Maybe it would be cleaner for read and write to have fixed arguments (no **kwargs). I feel that these two functions really meant to be simple above all else, so we don't lose much by limiting them to a subset SoundFile's functionality. If you want full control, using SoundFile itself is the right thing to do anyway.
I think that open really is redundant. I don't see how it is any simpler than SoundFile.

What do you think about these points?

mgeier · 2014-05-05T12:57:20Z

I fail to see how SoundFile.read() is simpler in a700fcf, can you please elaborate?

The helper function _create_out_array() indeed seems superfluous, but I will use it later also in the blocks() method to create a block in write mode.

The other helper function _check_frames_and_channels() is used in three places (including the write() function), I wouldn't want to repeat the code three times.

But this raises a more fundamental question: how defensive should we be when handling user input?
The main idea behind _check_frames_and_channels() is that it includes some error messages which should help the user in case of wrong arguments.
E.g. if the user passes a scalar value as data or out, there is an error message saying that only one- and two-dimensional arrays are allowed.
Also, if the array happens to be empty, there is an error message saying so instead of raising a division-by-zero error a few lines later.
I think this helps unexperienced users if they pass wrong arguments by mistake, but it also may be a little bit too defensive?
I'm having a hard time where exactly to draw the line ...

I created a new pull request (#36) containing only the commits about the read() and write() methods. After merging that, we can continue here with the discussion about the open(), read() and write() functions.

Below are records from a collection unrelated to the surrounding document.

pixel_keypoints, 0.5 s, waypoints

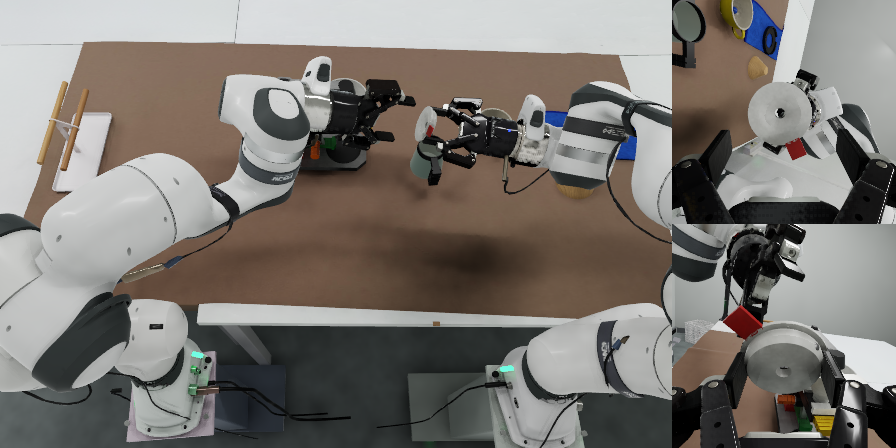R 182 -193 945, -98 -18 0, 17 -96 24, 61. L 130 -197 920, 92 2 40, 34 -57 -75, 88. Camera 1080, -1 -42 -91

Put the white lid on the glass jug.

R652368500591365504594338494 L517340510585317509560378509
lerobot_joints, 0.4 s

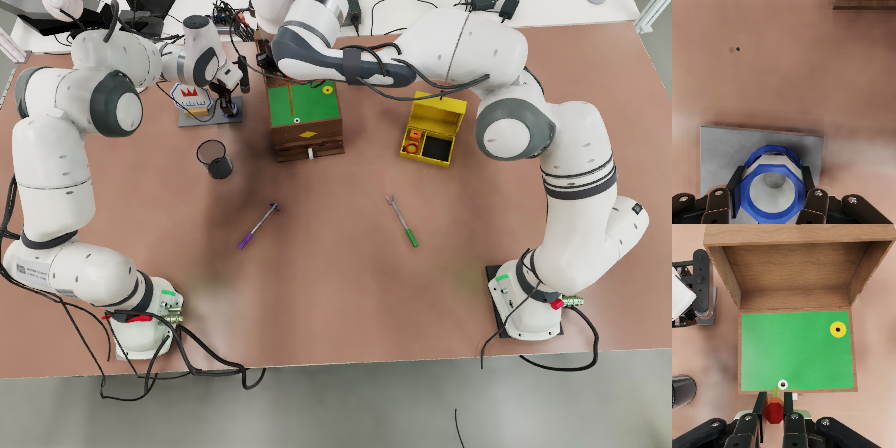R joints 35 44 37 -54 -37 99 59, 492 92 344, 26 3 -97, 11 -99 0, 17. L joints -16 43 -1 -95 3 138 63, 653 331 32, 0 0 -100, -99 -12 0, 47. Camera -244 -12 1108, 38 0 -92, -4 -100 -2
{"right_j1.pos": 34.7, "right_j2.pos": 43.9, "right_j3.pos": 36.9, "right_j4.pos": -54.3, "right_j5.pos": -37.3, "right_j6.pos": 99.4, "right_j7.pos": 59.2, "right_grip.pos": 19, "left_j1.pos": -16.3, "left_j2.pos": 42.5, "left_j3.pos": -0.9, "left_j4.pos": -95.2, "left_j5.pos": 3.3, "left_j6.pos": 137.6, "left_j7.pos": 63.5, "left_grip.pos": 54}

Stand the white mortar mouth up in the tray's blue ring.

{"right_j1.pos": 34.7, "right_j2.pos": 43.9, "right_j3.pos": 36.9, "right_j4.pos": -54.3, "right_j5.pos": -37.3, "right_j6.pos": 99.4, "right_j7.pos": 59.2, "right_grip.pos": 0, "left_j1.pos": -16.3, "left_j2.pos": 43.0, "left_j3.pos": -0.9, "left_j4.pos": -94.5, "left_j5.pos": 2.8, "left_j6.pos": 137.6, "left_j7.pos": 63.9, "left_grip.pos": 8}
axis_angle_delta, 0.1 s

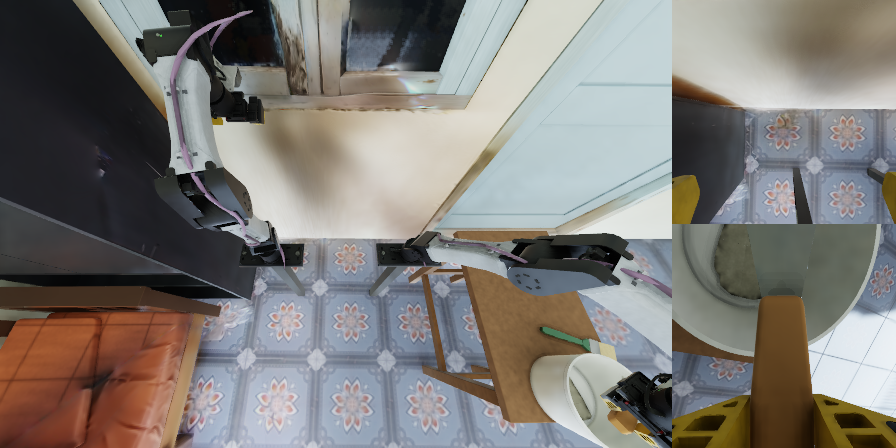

bastibe · 2014-05-09T14:24:13Z

I think _check_frames_and_channels is not a great function yet. While it is used in three places, not all of those places actually need all the functionality it provides. Also, it provides two distinct sets of functionality:

Check data integrity and throw errors
Calculate the number of channels

At the very least, this should be factored in separate functions. In #37, I actually do not use the function at all.

mgeier · 2014-05-11T17:47:45Z

You're right that _check_frames_and_channels() isn't a great function ...

I'm still not clear on your position regarding how defensive we should be when checking user input.
Your commits in #37 suggest that you want to be less defensive, is this true?

bastibe · 2014-05-11T18:43:54Z

Sorry I was so inactive last week. I was sick.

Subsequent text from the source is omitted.